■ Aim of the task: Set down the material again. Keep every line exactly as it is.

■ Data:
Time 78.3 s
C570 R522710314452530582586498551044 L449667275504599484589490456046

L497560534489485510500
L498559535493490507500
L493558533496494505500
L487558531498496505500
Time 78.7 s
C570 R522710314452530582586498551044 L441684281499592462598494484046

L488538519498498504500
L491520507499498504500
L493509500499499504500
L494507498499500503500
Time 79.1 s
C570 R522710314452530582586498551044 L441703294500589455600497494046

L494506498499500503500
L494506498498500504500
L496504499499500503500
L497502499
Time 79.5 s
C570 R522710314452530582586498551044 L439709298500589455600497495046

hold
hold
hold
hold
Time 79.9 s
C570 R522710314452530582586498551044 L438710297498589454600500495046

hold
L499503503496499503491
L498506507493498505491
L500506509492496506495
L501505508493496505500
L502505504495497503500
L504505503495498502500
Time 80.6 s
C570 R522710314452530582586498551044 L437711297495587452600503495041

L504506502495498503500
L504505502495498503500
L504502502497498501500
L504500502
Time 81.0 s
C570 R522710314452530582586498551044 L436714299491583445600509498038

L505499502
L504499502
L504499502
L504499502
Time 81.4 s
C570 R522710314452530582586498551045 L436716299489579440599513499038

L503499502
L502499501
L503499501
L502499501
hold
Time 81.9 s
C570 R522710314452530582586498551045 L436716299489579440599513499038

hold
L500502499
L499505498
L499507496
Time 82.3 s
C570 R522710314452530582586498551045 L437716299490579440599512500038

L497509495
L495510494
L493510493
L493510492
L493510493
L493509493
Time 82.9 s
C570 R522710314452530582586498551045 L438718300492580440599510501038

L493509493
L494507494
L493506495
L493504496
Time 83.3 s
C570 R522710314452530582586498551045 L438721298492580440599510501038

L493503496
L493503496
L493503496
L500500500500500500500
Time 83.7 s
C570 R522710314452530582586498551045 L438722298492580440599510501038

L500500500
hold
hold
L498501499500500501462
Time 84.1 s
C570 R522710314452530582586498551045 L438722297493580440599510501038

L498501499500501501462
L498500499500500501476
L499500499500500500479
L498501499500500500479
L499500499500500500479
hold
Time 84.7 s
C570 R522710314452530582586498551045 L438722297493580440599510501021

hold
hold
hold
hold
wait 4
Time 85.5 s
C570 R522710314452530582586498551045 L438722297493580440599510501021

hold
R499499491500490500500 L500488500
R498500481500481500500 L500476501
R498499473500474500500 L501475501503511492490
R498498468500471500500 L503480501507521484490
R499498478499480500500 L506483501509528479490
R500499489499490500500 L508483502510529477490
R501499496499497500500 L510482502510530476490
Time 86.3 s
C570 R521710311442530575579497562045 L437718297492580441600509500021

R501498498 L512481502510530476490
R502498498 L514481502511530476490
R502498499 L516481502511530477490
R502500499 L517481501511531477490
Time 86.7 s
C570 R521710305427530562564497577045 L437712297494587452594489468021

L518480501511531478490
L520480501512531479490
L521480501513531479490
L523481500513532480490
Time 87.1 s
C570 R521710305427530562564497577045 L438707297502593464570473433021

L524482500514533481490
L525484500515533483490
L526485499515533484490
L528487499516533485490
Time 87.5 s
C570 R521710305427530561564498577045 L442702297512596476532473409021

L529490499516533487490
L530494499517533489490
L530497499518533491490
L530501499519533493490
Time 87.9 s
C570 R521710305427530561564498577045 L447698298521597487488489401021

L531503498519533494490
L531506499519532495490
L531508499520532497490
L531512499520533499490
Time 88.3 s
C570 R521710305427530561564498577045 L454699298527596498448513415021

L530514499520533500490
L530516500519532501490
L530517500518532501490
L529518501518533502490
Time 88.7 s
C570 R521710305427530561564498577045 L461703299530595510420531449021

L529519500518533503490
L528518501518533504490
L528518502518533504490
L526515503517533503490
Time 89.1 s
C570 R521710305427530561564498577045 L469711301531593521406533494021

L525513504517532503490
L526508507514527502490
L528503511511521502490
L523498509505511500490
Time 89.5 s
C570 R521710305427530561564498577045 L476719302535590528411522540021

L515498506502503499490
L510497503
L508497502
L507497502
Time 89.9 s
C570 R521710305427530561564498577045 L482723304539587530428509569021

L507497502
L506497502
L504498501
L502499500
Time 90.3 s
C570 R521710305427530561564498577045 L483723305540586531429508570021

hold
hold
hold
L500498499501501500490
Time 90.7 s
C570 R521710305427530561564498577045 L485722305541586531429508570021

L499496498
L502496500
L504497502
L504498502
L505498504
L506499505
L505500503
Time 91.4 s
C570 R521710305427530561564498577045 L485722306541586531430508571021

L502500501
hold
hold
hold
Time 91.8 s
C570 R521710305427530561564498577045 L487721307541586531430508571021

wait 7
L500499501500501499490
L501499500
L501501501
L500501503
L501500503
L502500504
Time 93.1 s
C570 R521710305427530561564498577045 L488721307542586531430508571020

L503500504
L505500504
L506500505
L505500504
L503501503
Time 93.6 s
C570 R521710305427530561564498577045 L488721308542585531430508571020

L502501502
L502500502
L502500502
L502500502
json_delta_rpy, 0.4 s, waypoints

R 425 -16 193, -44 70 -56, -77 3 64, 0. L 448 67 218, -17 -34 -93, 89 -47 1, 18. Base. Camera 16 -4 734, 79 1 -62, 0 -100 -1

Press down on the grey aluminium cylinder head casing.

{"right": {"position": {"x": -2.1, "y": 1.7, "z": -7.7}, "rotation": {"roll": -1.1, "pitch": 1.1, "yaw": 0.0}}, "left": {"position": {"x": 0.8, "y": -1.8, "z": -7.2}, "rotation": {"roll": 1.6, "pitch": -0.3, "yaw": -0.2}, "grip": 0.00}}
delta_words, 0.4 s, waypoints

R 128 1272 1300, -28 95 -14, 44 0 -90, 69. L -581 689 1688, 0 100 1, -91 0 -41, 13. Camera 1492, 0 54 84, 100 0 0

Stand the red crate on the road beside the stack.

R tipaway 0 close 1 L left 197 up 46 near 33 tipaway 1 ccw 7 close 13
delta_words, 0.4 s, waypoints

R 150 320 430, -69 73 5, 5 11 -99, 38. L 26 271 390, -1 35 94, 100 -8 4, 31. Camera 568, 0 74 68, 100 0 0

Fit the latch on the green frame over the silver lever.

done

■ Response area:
Time 78.3 s
C570 R522710314452530582586498551044 L449667275504599484589490456046

L497560534489485510500
L498559535493490507500
L493558533496494505500
L487558531498496505500
Time 78.7 s
C570 R522710314452530582586498551044 L441684281499592462598494484046

L488538519498498504500
L491520507499498504500
L493509500499499504500
L494507498499500503500
Time 79.1 s
C570 R522710314452530582586498551044 L441703294500589455600497494046

L494506498499500503500
L494506498498500504500
L496504499499500503500
L497502499
Time 79.5 s
C570 R522710314452530582586498551044 L439709298500589455600497495046

hold
hold
hold
hold
Time 79.9 s
C570 R522710314452530582586498551044 L438710297498589454600500495046

hold
L499503503496499503491
L498506507493498505491
L500506509492496506495
L501505508493496505500
L502505504495497503500
L504505503495498502500
Time 80.6 s
C570 R522710314452530582586498551044 L437711297495587452600503495041

L504506502495498503500
L504505502495498503500
L504502502497498501500
L504500502
Time 81.0 s
C570 R522710314452530582586498551044 L436714299491583445600509498038

L505499502
L504499502
L504499502
L504499502
Time 81.4 s
C570 R522710314452530582586498551045 L436716299489579440599513499038

L503499502
L502499501
L503499501
L502499501
hold
Time 81.9 s
C570 R522710314452530582586498551045 L436716299489579440599513499038

hold
L500502499
L499505498
L499507496
Time 82.3 s
C570 R522710314452530582586498551045 L437716299490579440599512500038

L497509495
L495510494
L493510493
L493510492
L493510493
L493509493
Time 82.9 s
C570 R522710314452530582586498551045 L438718300492580440599510501038

L493509493
L494507494
L493506495
L493504496
Time 83.3 s
C570 R522710314452530582586498551045 L438721298492580440599510501038

L493503496
L493503496
L493503496
L500500500500500500500
Time 83.7 s
C570 R522710314452530582586498551045 L438722298492580440599510501038

L500500500
hold
hold
L498501499500500501462
Time 84.1 s
C570 R522710314452530582586498551045 L438722297493580440599510501038

L498501499500501501462
L498500499500500501476
L499500499500500500479
L498501499500500500479
L499500499500500500479
hold
Time 84.7 s
C570 R522710314452530582586498551045 L438722297493580440599510501021

hold
hold
hold
hold
wait 4
Time 85.5 s
C570 R522710314452530582586498551045 L438722297493580440599510501021

hold
R499499491500490500500 L500488500
R498500481500481500500 L500476501
R498499473500474500500 L501475501503511492490
R498498468500471500500 L503480501507521484490
R499498478499480500500 L506483501509528479490
R500499489499490500500 L508483502510529477490
R501499496499497500500 L510482502510530476490
Time 86.3 s
C570 R521710311442530575579497562045 L437718297492580441600509500021

R501498498 L512481502510530476490
R502498498 L514481502511530476490
R502498499 L516481502511530477490
R502500499 L517481501511531477490
Time 86.7 s
C570 R521710305427530562564497577045 L437712297494587452594489468021

L518480501511531478490
L520480501512531479490
L521480501513531479490
L523481500513532480490
Time 87.1 s
C570 R521710305427530562564497577045 L438707297502593464570473433021

L524482500514533481490
L525484500515533483490
L526485499515533484490
L528487499516533485490
Time 87.5 s
C570 R521710305427530561564498577045 L442702297512596476532473409021

L529490499516533487490
L530494499517533489490
L530497499518533491490
L530501499519533493490
Time 87.9 s
C570 R521710305427530561564498577045 L447698298521597487488489401021

L531503498519533494490
L531506499519532495490
L531508499520532497490
L531512499520533499490
Time 88.3 s
C570 R521710305427530561564498577045 L454699298527596498448513415021

L530514499520533500490
L530516500519532501490
L530517500518532501490
L529518501518533502490
Time 88.7 s
C570 R521710305427530561564498577045 L461703299530595510420531449021

L529519500518533503490
L528518501518533504490
L528518502518533504490
L526515503517533503490
Time 89.1 s
C570 R521710305427530561564498577045 L469711301531593521406533494021

L525513504517532503490
L526508507514527502490
L528503511511521502490
L523498509505511500490
Time 89.5 s
C570 R521710305427530561564498577045 L476719302535590528411522540021

L515498506502503499490
L510497503
L508497502
L507497502
Time 89.9 s
C570 R521710305427530561564498577045 L482723304539587530428509569021

L507497502
L506497502
L504498501
L502499500
Time 90.3 s
C570 R521710305427530561564498577045 L483723305540586531429508570021

hold
hold
hold
L500498499501501500490
Time 90.7 s
C570 R521710305427530561564498577045 L485722305541586531429508570021

L499496498
L502496500
L504497502
L504498502
L505498504
L506499505
L505500503
Time 91.4 s
C570 R521710305427530561564498577045 L485722306541586531430508571021

L502500501
hold
hold
hold
Time 91.8 s
C570 R521710305427530561564498577045 L487721307541586531430508571021

wait 7
L500499501500501499490
L501499500
L501501501
L500501503
L501500503
L502500504
Time 93.1 s
C570 R521710305427530561564498577045 L488721307542586531430508571020

L503500504
L505500504
L506500505
L505500504
L503501503
Time 93.6 s
C570 R521710305427530561564498577045 L488721308542585531430508571020

L502501502
L502500502
L502500502
L502500502
json_delta_rpy, 0.4 s, waypoints

R 425 -16 193, -44 70 -56, -77 3 64, 0. L 448 67 218, -17 -34 -93, 89 -47 1, 18. Base. Camera 16 -4 734, 79 1 -62, 0 -100 -1

Press down on the grey aluminium cylinder head casing.

{"right": {"position": {"x": -2.1, "y": 1.7, "z": -7.7}, "rotation": {"roll": -1.1, "pitch": 1.1, "yaw": 0.0}}, "left": {"position": {"x": 0.8, "y": -1.8, "z": -7.2}, "rotation": {"roll": 1.6, "pitch": -0.3, "yaw": -0.2}, "grip": 0.00}}
delta_words, 0.4 s, waypoints

R 128 1272 1300, -28 95 -14, 44 0 -90, 69. L -581 689 1688, 0 100 1, -91 0 -41, 13. Camera 1492, 0 54 84, 100 0 0

Stand the red crate on the road beside the stack.

R tipaway 0 close 1 L left 197 up 46 near 33 tipaway 1 ccw 7 close 13
delta_words, 0.4 s, waypoints

R 150 320 430, -69 73 5, 5 11 -99, 38. L 26 271 390, -1 35 94, 100 -8 4, 31. Camera 568, 0 74 68, 100 0 0

Fit the latch on the green frame over the silver lever.

done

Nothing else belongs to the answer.